SCHUMER PLACES PERSONAL PHONE CALL TO ALCOA CEO KLAUS KLEINFELD; CONFIDENT ALCOA IS COMMITTED TO MASSENA & LOCAL JOBS ARE WELL-POSITIONED – SCHUMER PLACED CALL IN LIGHT OF ALCOA REVIEWING COMPANY-WIDE COST-CUTTING OPTIONS
Schumer, Following Personal Call to Alcoa CEO, Say He is Optimistic There Are No Reductions In Workforce Levels Or Smelting Capacity At Massena Planned Despite Current Down Market For Aluminum & Alcoa’s Global Reduction Of Smelting Capacity
Schumer-Led Effort To Provide The Plant With A Steady Supply Of Clean And Affordable Power Has It Well Positioned For The Future
Schumer: I Will Watch This Situation Like A Hawk & Continue to Do Whatever I Can To Help Alcoa Thrive In The North Country For A Long Time To Come
Today, U.S. Senator Charles E. Schumer announced that, during a personal phone call with Alcoa CEO Klaus Kleinfeld, Kleinfeld gave a strong indication that Alcoa is committed to the plant in Massena. Following the call, Schumer said he was confident the plant has a good future and feels optimistic that Massena jobs are well-positioned to withstand market vagaries and the current global cost-cutting at Alcoa that is taking place as a result of the current down market for aluminum and Alcoa’s resultant global reduction of smelting capacity. Schumer has long fought to ensure Alcoa has a strong future in Massena, including leading the charge to provide the plant with the clean, steady, and affordable power it needs to keep the facility well-positioned for the future. Schumer said the Alcoa CEO’s assurance that the company is committed to its North Country facility is promising news for local jobs, and the Senator vowed to continue monitoring the situation to ensure local employment levels are protected.

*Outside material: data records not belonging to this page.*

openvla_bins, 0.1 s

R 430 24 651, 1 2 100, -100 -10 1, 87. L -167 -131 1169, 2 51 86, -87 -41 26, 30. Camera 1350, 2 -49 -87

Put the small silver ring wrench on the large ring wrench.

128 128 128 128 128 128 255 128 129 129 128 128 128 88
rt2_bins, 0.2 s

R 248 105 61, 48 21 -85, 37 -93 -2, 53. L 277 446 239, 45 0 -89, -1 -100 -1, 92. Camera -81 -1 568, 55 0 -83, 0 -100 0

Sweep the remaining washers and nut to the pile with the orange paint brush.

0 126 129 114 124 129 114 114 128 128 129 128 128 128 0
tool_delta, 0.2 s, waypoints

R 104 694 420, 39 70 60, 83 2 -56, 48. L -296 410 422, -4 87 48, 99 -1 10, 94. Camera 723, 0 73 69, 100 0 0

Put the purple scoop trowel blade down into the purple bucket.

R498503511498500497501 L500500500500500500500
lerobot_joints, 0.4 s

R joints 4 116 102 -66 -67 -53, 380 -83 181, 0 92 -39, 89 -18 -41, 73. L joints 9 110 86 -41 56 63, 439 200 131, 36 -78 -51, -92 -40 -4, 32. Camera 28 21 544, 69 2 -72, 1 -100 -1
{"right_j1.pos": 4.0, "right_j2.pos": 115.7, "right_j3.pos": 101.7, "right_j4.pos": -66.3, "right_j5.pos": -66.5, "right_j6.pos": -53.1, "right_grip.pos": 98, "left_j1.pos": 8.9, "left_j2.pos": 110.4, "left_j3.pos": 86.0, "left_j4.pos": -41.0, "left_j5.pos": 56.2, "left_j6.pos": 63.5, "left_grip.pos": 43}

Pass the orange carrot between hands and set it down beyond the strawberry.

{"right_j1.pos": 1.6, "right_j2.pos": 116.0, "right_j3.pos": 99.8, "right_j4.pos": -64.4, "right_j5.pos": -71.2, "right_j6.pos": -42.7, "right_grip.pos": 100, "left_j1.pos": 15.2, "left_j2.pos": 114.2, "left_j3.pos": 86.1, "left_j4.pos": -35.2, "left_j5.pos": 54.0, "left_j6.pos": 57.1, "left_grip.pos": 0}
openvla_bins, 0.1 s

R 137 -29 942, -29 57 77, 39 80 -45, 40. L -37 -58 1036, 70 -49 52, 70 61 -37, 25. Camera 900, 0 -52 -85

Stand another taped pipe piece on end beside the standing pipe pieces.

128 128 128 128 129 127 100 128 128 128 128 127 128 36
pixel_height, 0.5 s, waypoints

“I spoke directly with Alcoa CEO Klaus Kleinfeld, and I feel very confident that Alcoa remains deeply committed to its workforce levels and smelting capacity at Massena, despite the down market for aluminum right now and Alcoa’s global reduction of smelting capacity. This is due in large part to the wise investment we forged to provide the plant with a steady supply of clean and affordable power, not to mention a sensible and balanced agreement with EPA regarding the clean-up of the Grasse River,” said Schumer. “Preserving these vital North Country jobs for Alcoa’s world-class workforce is a tippy-top priority of mine, and I will continue to watch this situation like a hawk and stay in touch with the company and with local leaders so that we are doing all we can to help Alcoa thrive in the North Country for a long time to come.”
Alcoa Inc. is a New York-based company that specializes in mining, refining, smelting, fabricating and recycling aluminum. The company is currently the world's third largest aluminum producer and maintains operations in 31 countries. Alcoa's Massena, NY facility is the longest continually operating aluminum facility in the world, currently employing over 1,000 people, and contributing $340 million to the local economy annually through payroll, taxes, and contributions to community events.

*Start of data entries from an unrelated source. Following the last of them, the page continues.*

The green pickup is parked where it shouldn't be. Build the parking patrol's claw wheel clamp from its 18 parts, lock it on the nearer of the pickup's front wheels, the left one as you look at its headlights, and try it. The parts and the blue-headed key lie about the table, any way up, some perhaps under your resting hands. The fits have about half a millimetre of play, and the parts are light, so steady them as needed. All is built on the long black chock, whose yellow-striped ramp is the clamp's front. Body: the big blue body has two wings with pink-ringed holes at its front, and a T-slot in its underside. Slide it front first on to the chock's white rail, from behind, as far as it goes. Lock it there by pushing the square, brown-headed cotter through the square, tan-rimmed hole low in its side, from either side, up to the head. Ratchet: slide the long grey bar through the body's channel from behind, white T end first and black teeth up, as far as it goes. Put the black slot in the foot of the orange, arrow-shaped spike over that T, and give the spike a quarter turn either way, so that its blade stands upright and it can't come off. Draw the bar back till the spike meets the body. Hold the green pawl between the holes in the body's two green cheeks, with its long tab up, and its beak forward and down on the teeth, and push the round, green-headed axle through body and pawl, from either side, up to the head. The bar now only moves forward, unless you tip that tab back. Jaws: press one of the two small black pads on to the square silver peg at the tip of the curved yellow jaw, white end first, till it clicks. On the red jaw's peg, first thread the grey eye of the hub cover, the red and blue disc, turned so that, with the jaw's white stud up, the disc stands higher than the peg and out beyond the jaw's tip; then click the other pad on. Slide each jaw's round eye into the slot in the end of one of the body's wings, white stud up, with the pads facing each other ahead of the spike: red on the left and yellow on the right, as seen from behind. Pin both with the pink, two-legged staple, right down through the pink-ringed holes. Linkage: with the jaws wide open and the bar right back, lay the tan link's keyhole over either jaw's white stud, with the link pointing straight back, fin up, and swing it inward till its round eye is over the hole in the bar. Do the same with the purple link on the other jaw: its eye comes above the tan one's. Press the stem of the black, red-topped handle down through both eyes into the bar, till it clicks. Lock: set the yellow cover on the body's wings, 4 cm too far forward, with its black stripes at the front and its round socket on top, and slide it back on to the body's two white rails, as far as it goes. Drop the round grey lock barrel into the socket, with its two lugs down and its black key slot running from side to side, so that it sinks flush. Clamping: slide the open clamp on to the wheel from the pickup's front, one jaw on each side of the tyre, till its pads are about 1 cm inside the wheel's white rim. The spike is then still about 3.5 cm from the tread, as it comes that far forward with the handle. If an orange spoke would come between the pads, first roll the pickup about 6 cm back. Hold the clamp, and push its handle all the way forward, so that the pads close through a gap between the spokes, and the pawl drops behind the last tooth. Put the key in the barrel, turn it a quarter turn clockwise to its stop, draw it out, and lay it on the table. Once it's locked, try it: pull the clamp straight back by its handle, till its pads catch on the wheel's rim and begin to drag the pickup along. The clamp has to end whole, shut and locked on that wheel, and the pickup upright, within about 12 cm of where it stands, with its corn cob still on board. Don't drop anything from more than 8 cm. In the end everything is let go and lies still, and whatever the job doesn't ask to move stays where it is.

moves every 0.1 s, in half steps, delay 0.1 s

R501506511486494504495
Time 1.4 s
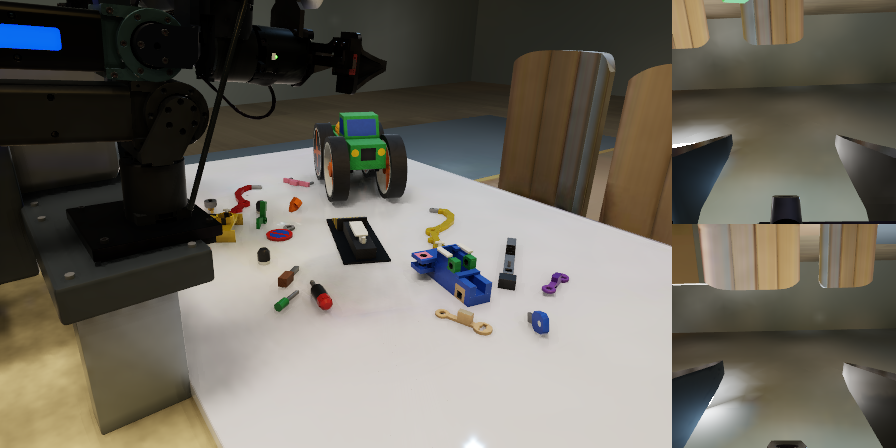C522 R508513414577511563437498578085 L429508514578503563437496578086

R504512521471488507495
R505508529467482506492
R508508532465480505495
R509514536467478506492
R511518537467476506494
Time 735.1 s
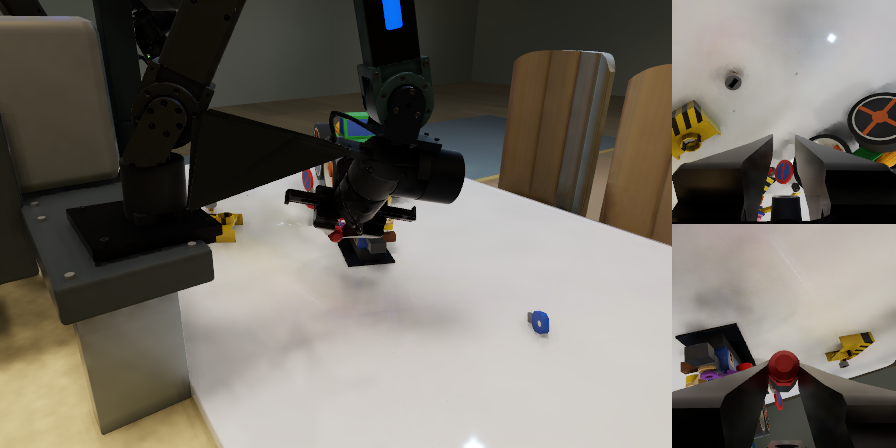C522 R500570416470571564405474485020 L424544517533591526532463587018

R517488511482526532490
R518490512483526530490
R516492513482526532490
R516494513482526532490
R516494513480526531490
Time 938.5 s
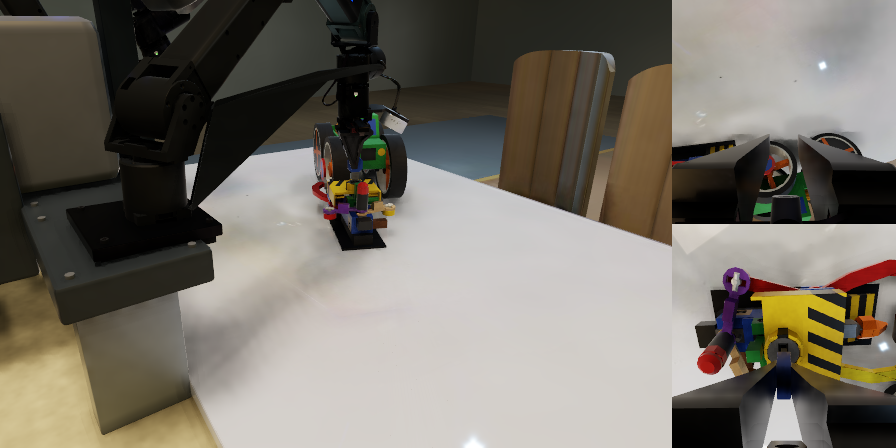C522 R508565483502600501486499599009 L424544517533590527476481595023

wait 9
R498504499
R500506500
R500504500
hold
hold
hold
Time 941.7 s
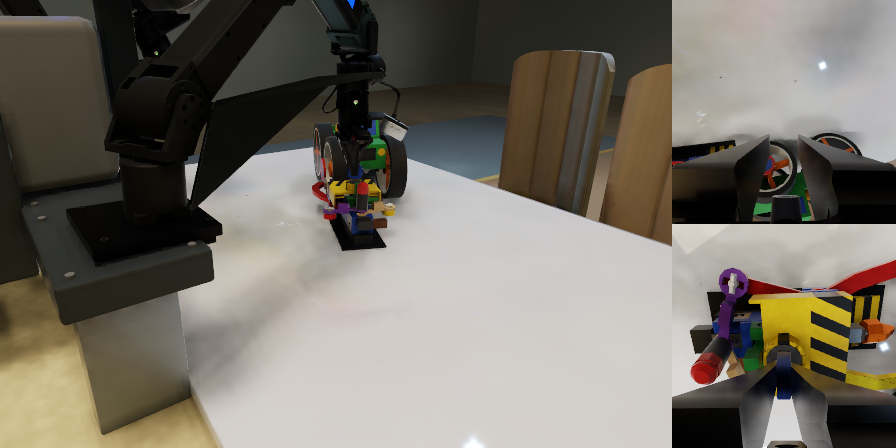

In 2013, Schumer visited Alcoa and launched his effort for the federal Environmental Protection Agency (EPA) and other relevant federal agencies to approve and expedite the publication of a proposed remedial action plan (PRAP), for the cleanup of pollutants in the Grasse River. Following his push, the EPA heeded Schumer’s call and released its plan for the cleanup of these pollutants, which he said would help boost and speed-up Alcoa’s plans to improve the local environment and maintain a healthy workforce in Massena.
Alcoa Inc. is also the largest private sector employer north of Syracuse and has been a vital part of the Massena community since 1902. The company is committed to both the human and environmental success of the region, and has been a key player in the restoration of the area along the Grasse and St. Lawrence rivers. Through funding and continuous research, Alcoa plans to monitor and reduce its ecological footprint in the region, while helping to revitalize its natural surroundings.